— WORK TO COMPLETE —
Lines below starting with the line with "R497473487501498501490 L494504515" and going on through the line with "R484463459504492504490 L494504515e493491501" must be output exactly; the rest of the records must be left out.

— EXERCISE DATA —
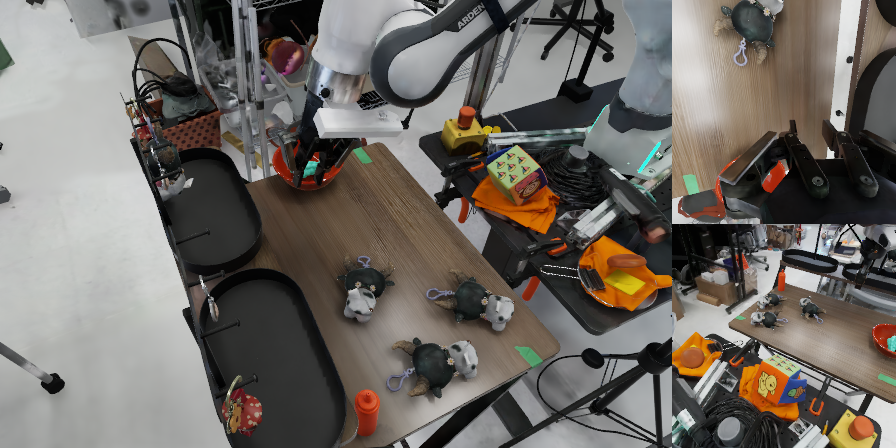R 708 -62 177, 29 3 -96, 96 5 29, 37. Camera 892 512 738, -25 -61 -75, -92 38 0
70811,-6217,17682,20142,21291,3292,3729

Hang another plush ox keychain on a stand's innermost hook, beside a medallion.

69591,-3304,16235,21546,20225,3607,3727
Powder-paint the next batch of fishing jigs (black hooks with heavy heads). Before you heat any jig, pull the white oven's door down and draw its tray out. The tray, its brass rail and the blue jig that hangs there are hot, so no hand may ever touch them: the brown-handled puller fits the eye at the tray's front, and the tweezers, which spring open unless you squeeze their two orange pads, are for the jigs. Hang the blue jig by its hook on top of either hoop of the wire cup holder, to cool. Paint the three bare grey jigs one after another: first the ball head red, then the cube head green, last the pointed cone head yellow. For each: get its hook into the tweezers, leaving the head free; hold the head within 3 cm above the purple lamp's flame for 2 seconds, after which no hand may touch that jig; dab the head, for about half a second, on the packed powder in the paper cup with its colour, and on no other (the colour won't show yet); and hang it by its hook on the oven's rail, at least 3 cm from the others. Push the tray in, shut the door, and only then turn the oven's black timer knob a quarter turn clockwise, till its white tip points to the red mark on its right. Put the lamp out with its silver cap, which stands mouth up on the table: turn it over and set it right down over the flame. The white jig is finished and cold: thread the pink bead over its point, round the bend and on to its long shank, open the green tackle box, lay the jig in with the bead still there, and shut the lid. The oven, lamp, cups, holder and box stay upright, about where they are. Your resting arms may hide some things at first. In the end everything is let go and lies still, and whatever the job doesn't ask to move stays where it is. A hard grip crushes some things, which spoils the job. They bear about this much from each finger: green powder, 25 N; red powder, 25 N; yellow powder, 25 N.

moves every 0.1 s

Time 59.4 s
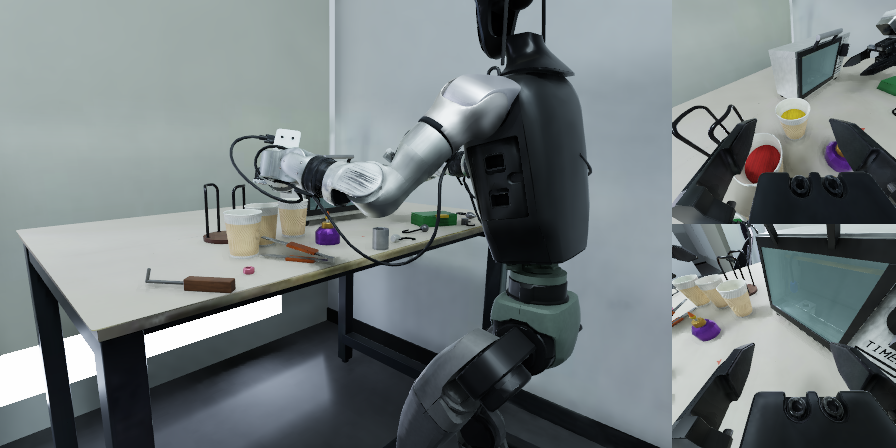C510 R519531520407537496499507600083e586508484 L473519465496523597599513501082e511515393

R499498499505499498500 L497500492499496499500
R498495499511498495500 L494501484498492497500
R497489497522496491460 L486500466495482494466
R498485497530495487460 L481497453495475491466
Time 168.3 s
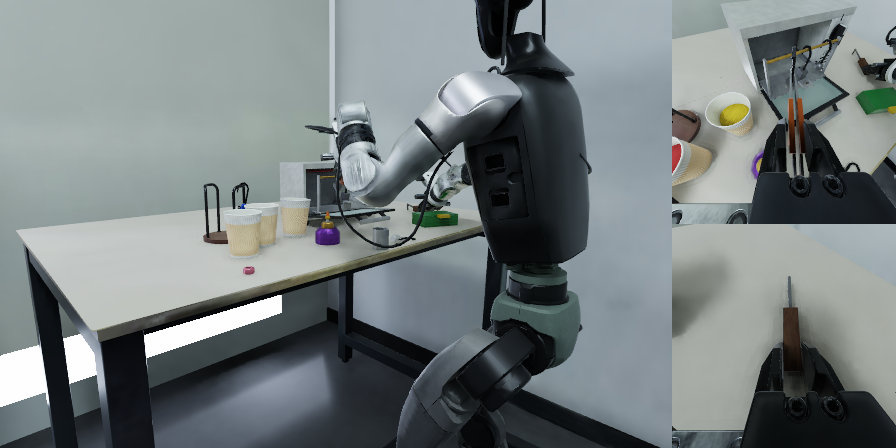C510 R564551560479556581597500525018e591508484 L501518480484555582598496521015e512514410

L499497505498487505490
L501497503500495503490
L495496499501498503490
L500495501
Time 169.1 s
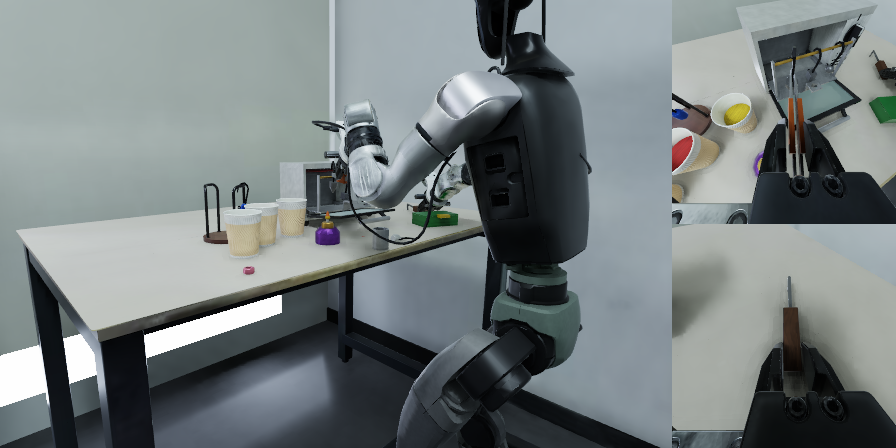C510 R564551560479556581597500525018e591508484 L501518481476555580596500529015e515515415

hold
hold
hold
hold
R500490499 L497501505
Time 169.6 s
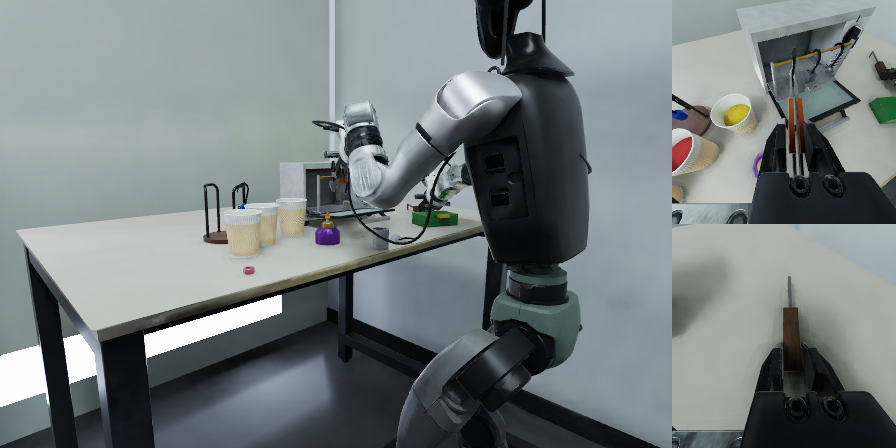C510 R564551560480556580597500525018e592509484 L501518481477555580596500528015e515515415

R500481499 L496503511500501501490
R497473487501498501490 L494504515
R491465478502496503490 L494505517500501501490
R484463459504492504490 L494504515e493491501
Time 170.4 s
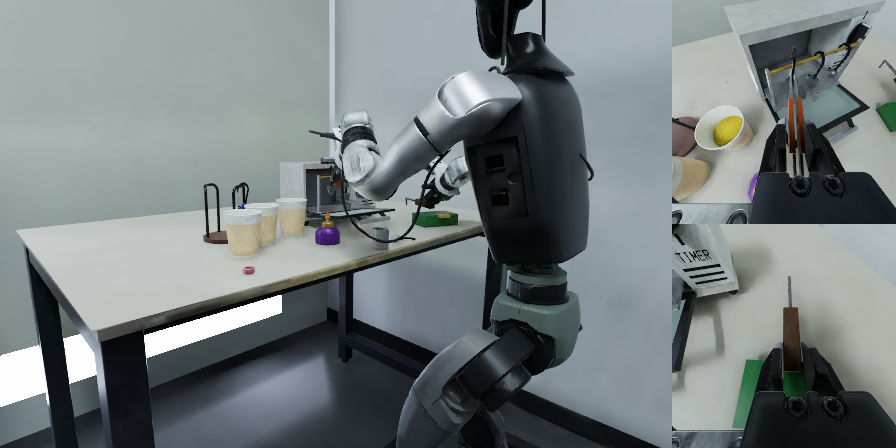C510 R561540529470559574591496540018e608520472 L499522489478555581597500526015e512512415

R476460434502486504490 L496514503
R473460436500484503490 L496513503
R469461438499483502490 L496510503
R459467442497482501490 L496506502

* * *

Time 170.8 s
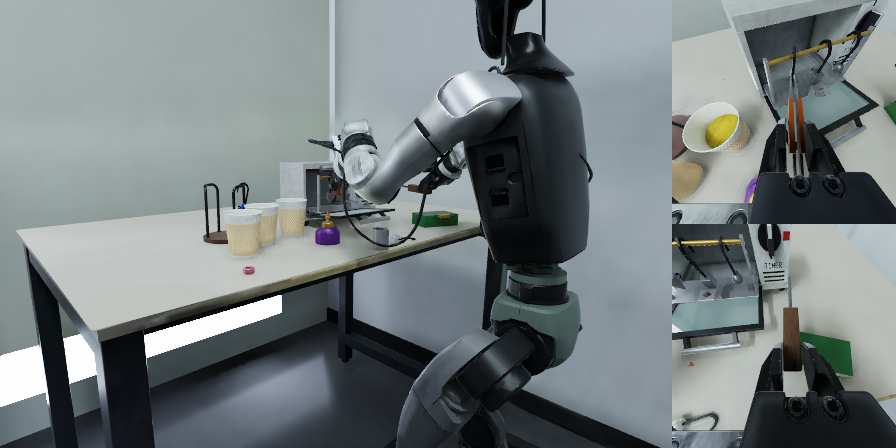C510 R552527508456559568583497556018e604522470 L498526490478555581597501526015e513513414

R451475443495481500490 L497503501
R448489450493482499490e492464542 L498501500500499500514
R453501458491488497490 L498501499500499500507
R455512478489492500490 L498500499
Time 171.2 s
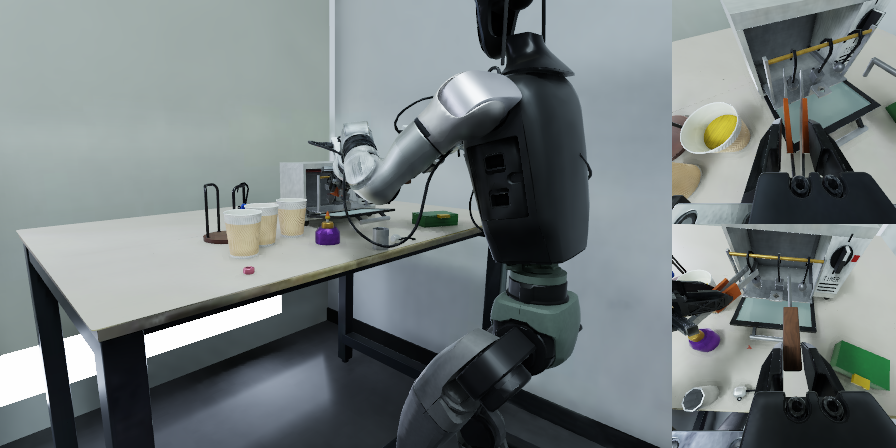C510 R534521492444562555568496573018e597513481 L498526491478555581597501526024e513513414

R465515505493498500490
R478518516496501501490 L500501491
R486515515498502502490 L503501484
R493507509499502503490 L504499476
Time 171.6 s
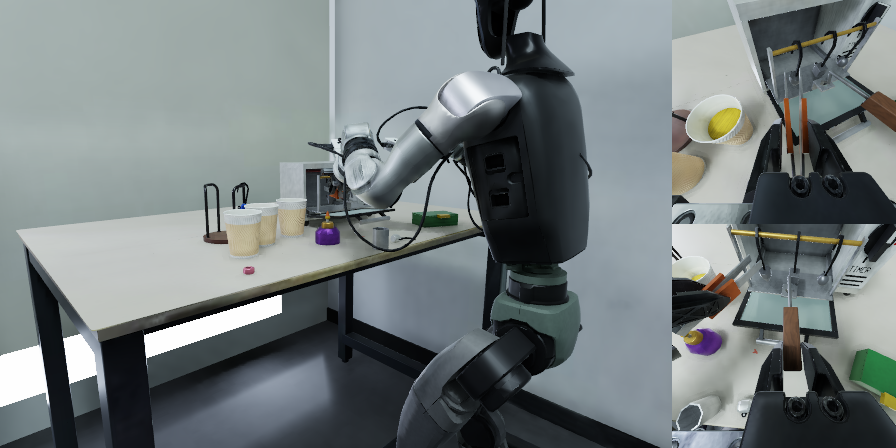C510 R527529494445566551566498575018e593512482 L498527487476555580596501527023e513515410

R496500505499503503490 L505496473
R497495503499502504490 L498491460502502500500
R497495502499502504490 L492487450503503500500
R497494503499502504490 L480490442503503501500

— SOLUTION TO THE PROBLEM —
R497473487501498501490 L494504515
R491465478502496503490 L494505517500501501490
R484463459504492504490 L494504515e493491501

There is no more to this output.